Version: Next

Partitioning

Partitioning splits an accelerated dataset into multiple physical units (files, tables, or in-memory tables) keyed by an expression evaluated per row. Queries that filter on the partitioning expression — or on a column it references — only read the partitions that can match, dramatically reducing the data scanned.

datasets:
  - from: s3://spiceai-demo-datasets/taxi_trips/2024/
    name: taxi_trips
    params:
      file_format: parquet
    acceleration:
      enabled: true
      engine: duckdb
      mode: file
      partition_by:
        - bucket(50, PULocationID)

This config writes 50 separate DuckDB files, each containing the rows whose PULocationID hashes to the same bucket. A query like WHERE PULocationID = 132 only opens the single bucket file that could contain 132.

How partitioning works

At refresh time, Spice evaluates each partition_by expression for every row and routes the row to a partition keyed by the expression's value.
At query time, Spice rewrites filters that reference the partition column or expression into a partition selection, and only reads partitions that could satisfy the filter (partition pruning).
Composite partitioning (Arrow and Cayenne) layers multiple expressions hierarchically — e.g. year then month — to combine pruning across dimensions.

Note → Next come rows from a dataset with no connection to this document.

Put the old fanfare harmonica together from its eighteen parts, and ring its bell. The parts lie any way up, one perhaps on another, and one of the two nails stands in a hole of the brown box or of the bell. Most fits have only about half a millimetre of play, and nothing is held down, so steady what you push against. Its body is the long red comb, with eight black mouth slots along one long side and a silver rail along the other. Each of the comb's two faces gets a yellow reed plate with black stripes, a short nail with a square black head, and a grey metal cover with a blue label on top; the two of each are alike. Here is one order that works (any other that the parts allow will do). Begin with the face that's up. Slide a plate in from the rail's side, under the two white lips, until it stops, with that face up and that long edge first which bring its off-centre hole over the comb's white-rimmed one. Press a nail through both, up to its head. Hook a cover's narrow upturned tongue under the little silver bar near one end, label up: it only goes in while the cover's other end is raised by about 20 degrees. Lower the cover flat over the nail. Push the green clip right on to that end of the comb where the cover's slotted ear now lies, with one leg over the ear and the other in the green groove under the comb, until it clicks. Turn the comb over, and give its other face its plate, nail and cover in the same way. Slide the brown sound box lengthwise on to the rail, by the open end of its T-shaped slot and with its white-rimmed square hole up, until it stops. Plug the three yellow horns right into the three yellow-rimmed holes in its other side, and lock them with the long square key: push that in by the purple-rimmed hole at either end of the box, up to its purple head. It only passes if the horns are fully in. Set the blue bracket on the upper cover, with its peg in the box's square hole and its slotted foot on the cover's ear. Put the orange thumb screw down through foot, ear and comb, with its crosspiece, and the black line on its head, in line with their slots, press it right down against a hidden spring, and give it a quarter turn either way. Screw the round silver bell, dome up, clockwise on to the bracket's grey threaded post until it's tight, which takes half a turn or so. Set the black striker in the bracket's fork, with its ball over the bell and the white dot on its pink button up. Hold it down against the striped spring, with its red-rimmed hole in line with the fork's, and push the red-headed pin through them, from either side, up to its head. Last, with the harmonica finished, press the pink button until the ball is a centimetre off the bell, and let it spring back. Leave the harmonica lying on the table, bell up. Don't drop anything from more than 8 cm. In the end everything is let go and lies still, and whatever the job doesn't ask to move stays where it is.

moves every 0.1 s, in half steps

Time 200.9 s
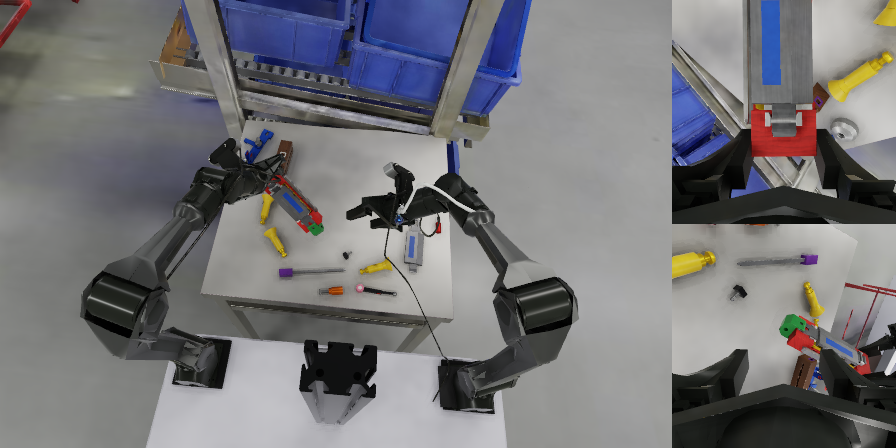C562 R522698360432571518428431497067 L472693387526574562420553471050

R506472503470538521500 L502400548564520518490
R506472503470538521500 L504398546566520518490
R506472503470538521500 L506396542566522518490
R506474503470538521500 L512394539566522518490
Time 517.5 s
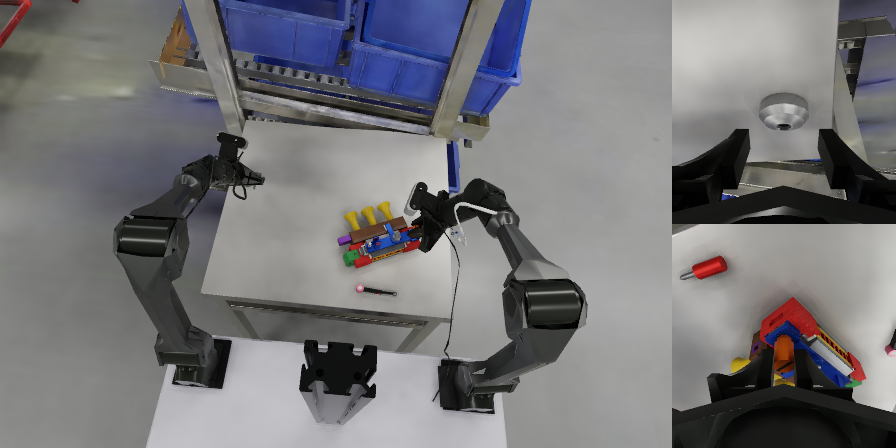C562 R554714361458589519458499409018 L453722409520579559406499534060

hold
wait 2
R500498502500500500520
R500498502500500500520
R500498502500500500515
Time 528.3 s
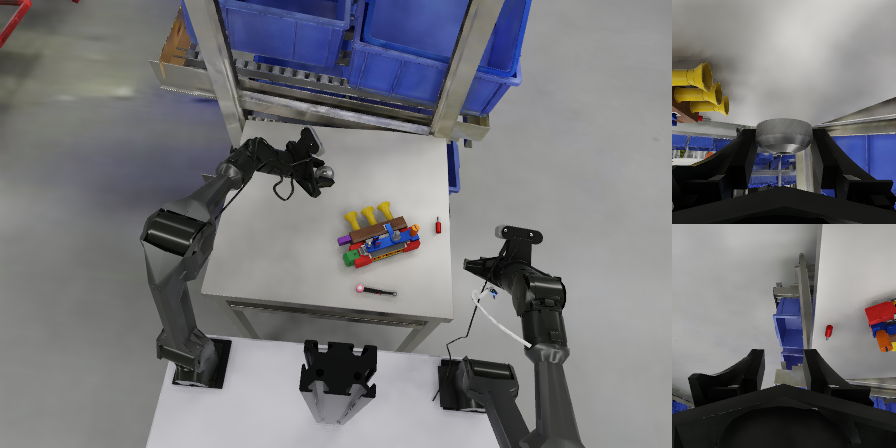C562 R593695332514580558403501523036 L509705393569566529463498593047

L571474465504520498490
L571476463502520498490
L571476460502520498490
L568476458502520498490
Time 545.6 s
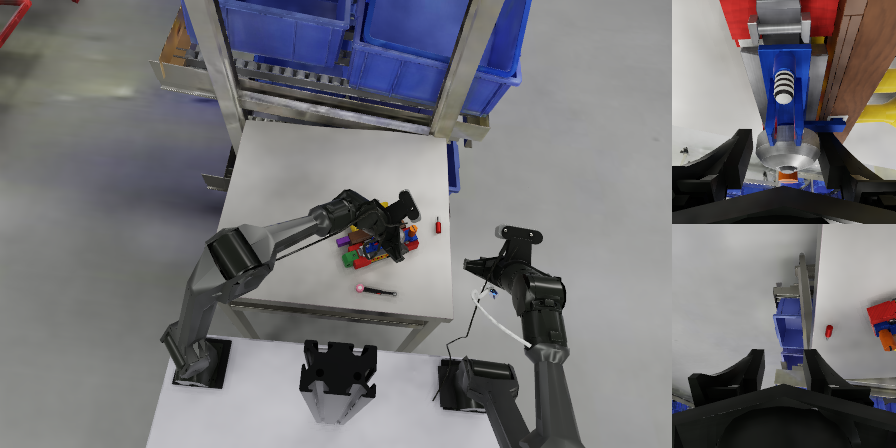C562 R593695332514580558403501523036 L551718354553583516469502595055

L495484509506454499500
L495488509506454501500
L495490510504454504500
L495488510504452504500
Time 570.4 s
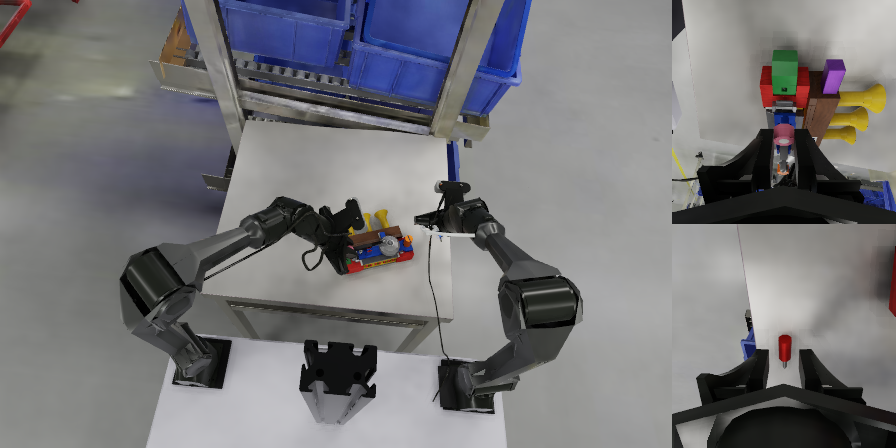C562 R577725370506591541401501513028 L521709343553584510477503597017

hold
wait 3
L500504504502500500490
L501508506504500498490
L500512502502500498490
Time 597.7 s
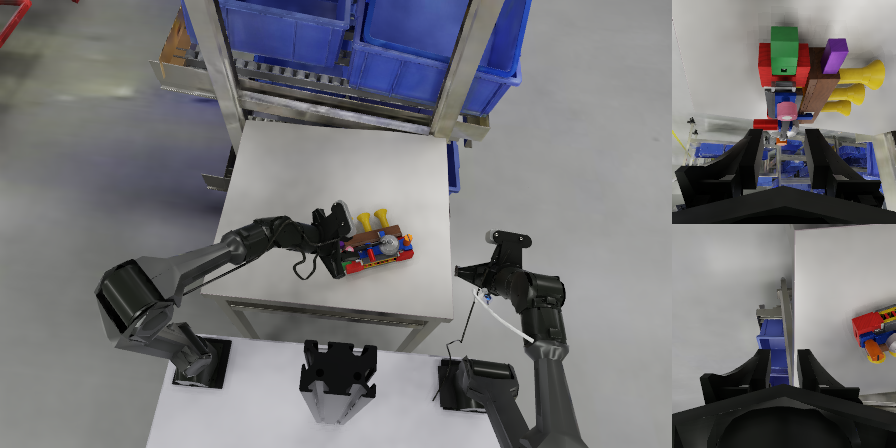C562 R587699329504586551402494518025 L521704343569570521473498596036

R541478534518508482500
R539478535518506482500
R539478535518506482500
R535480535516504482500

Partitioning is most useful when:

Queries reliably filter on a small subset of values (region = 'EU', tenant_id IN (...), created_at >= today() - INTERVAL '7 days').
A single column has high cardinality and partitioning by it directly would create too many tiny files — bucket(N, col) collapses to N partitions.
The dataset grows large enough that scanning the whole acceleration on every query is expensive.

Configuration

`partition_by`

Lives directly under acceleration: (not under acceleration.params:). It's a list of expressions; each entry is either a plain string or a single-entry { name: expression } mapping:

acceleration:
  enabled: true
  engine: arrow
  partition_by:
    # Anonymous expression — auto-named "expr0", "expr1", …
    - "YEAR(created_at)"
    # Named expression
    - month: "MONTH(created_at)"

Multi-entry mappings (- year: "…", month: "…" on one list item) are rejected at load time.

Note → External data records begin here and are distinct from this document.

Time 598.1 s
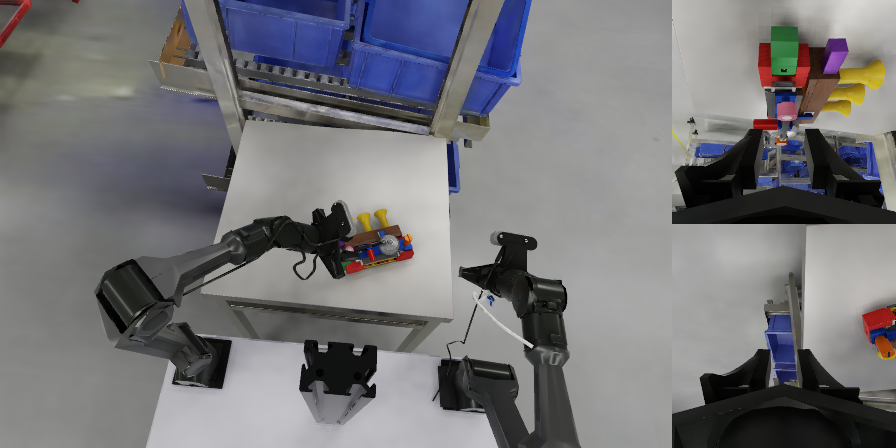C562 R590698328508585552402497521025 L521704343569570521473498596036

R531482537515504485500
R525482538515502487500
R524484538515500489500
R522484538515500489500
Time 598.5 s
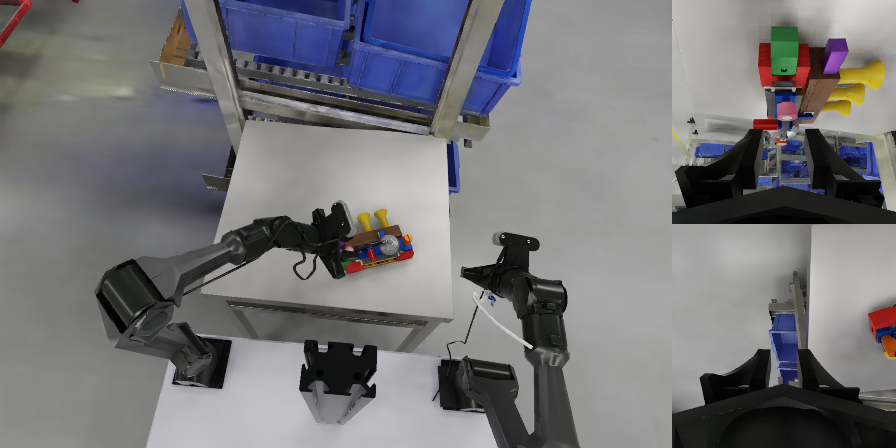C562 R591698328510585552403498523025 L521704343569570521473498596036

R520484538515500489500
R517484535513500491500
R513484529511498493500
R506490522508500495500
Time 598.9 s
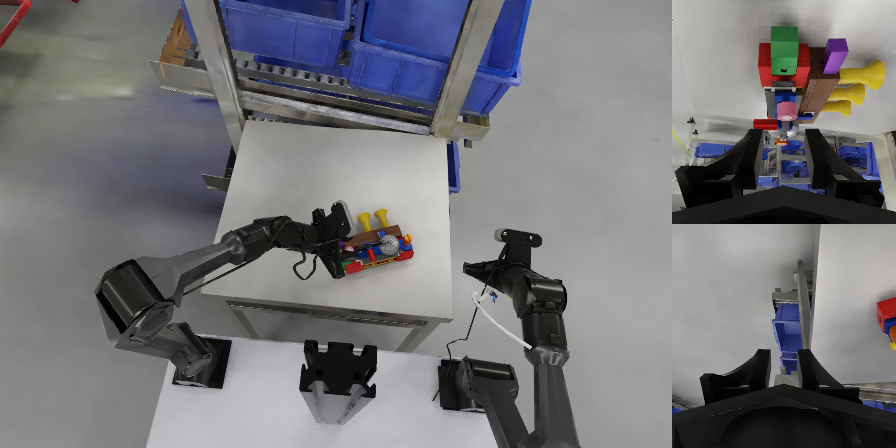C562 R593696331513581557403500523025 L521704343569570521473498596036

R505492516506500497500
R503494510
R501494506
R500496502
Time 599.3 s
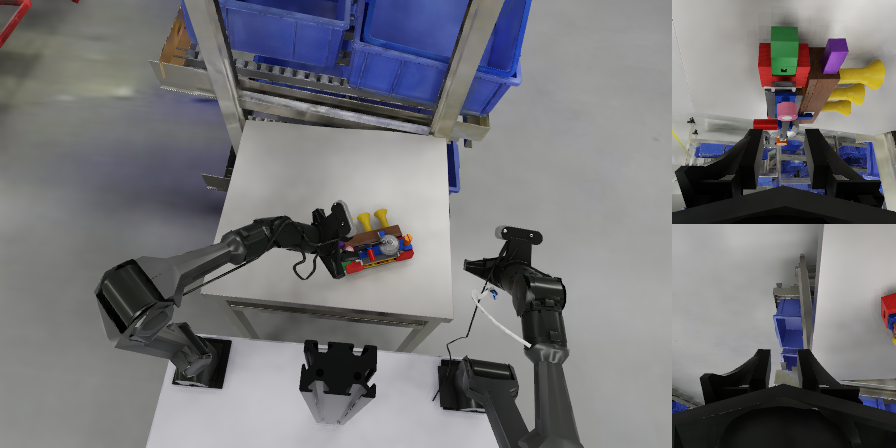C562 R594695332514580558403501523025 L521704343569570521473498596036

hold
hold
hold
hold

`partition_mode` (DuckDB only)

Under acceleration.params.partition_mode. Selects how DuckDB physically lays out partitions:

Value	Layout	Default
`files`	Each partition is its own DuckDB file in a Hive-style directory (`column=value/…`).	✓
`tables`	Single DuckDB file with one table per partition (discovered via `information_schema.tables`).

acceleration:
  enabled: true
  engine: duckdb
  mode: file
  partition_by:
    - bucket(50, PULocationID)
  params:
    partition_mode: tables   # default is `files`

Supported engines

Engine	Required `mode:`	Multi-expression	Layout
`arrow`	(memory; default)	Yes	One Arrow `MemTable` per partition value.
`duckdb`	`file`	No (single only)	Hive-style files (`partition_mode: files`) or per-partition tables (`partition_mode: tables`).
`cayenne`	`file`	Yes	One Vortex table per partition; catalog in a SQLite metadata file.

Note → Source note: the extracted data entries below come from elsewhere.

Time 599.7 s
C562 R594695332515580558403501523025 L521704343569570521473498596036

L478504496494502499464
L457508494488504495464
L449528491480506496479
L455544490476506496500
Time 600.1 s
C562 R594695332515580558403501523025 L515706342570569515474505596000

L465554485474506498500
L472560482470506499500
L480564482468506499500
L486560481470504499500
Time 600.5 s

sqlite, postgres, and turso accelerators do not support partition_by.

Partition transforms

partition_by accepts any DataFusion-compatible scalar SQL expression that returns a String, integer, Boolean, or Timestamp and references exactly one column from the dataset. The most common partition transforms are:

`bucket(num_buckets, column)`

Hashes column into num_buckets deterministic buckets.

num_buckets must be a positive integer literal ≤ 1,000,000.
The return type matches num_buckets — bucket(50, …) (Int64 literal) returns Int64; bucket(50::int32, …) returns Int32.
Same input always maps to the same bucket for a given num_buckets (uses ahash with a fixed seed).
Use for: high-cardinality columns where direct partitioning would create too many partitions (user_id, account_id, device_id).

partition_by:
  - bucket(100, user_id)

See the bucket reference for the full SQL signature.

`truncate(width, value)`

Truncates to the next-lower multiple of width. Iceberg's truncate transform.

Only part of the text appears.